Carlos looked at me, wanting to hold back laugh and ready to respond to his friend with a snarky comment.
"I regret introducing the two of you. Well, it's all my mothers fault, so she's to blame" the Mclaren driver complains, scrolling through his phone, taking pictures of us.
"Remind me to thank her actually. I owe her for sending me to you. If it hadn't been for me moving to London, this may not had happen" I cup Carlos's cheeks, giving him a soft kiss.
"Well, it's Lando's mum and fate too! Maybe, well, not actually. I am sure our paths were aligned, that is why we found each other" Carlos holds me tighter and closer to his body, now on top of his lap.
"Since when did you become all cheesy and shit man?" Lando spits out, earning a giggle from me.
"You forget I grew up with three women in the house. Romantic stories, songs, books and movies were a Saturday traditions" Carlos explains as I envision a younger version of himself, sitting on the couch with his sisters and mother, watching movies which had happy endings between the main characters and my heart instantly fills up with sweetness.
"I think it's also because you are a lot in Italy. England hadn't gotten you this soft and sweet" Lando is true. Whenever Carlos isn't working but is still in Italy, we visit Tuscany and Verona. Carlos secretly wrote a letter to Juliet and stuck it in between the other letters, written by romantically helpless women. He still thinks I didn't see him, but I couldn't have a better vision of it.

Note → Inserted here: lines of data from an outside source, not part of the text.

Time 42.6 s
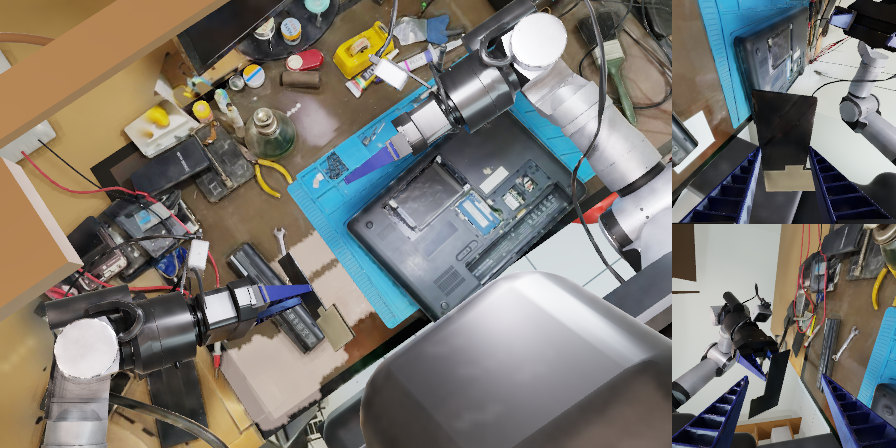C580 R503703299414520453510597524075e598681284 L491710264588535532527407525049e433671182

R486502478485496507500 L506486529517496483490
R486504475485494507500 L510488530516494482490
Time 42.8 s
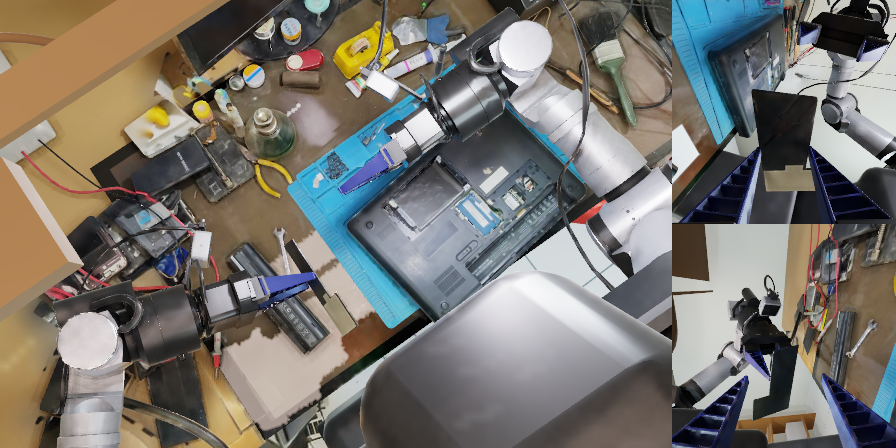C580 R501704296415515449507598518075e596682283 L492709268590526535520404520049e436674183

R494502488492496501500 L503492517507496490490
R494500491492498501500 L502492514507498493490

Never in my life, had a man with such pure heart and feelings following it. Carlos is one of earths wonders and maybe fate did bring us together.

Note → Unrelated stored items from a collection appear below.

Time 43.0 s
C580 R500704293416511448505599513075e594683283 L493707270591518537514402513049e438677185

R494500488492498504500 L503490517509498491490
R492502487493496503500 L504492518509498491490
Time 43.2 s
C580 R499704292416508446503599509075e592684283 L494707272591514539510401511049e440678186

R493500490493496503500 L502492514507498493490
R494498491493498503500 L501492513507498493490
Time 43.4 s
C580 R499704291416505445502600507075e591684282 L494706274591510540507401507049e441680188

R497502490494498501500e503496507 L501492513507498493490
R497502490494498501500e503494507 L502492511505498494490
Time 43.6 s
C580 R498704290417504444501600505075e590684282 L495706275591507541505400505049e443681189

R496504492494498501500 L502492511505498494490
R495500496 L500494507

"Will it make you happy if I told you that he took me on a date to Bernabéu, so we could watch the semi finals between Real Madrid and Chelsea?" I say to the English man, with a smirk on my face.
"Did you? Cheeky man! Of course Real would be his first love. Sorry, Y/N, don't take this the wrong way" Lando burst out a loud laugh, holding his stomach.
"Please don't remind me of this day. I should have taken you somewhere else. I regret it" Carlos lowers his head and I still cant stop smiling. I raise his head, giving him a small pout and another kiss on the lips.
"You regret it because Real lost. Not because of anything else. Plus, I was an unlucky charm. My englishness erupted that day"
"And it's not true. I love you more than Real" he caresses my back and leans his head on my shoulder. I know he does. He has proven this more times than I can possibly count.
I can't think of a person I love more than Carlos. He brought me back to daylight after a really difficult period of my life and a heartbreaking departure of my ex boyfriend.
He had given me anything I could possibly ask for. He is an angel on earth.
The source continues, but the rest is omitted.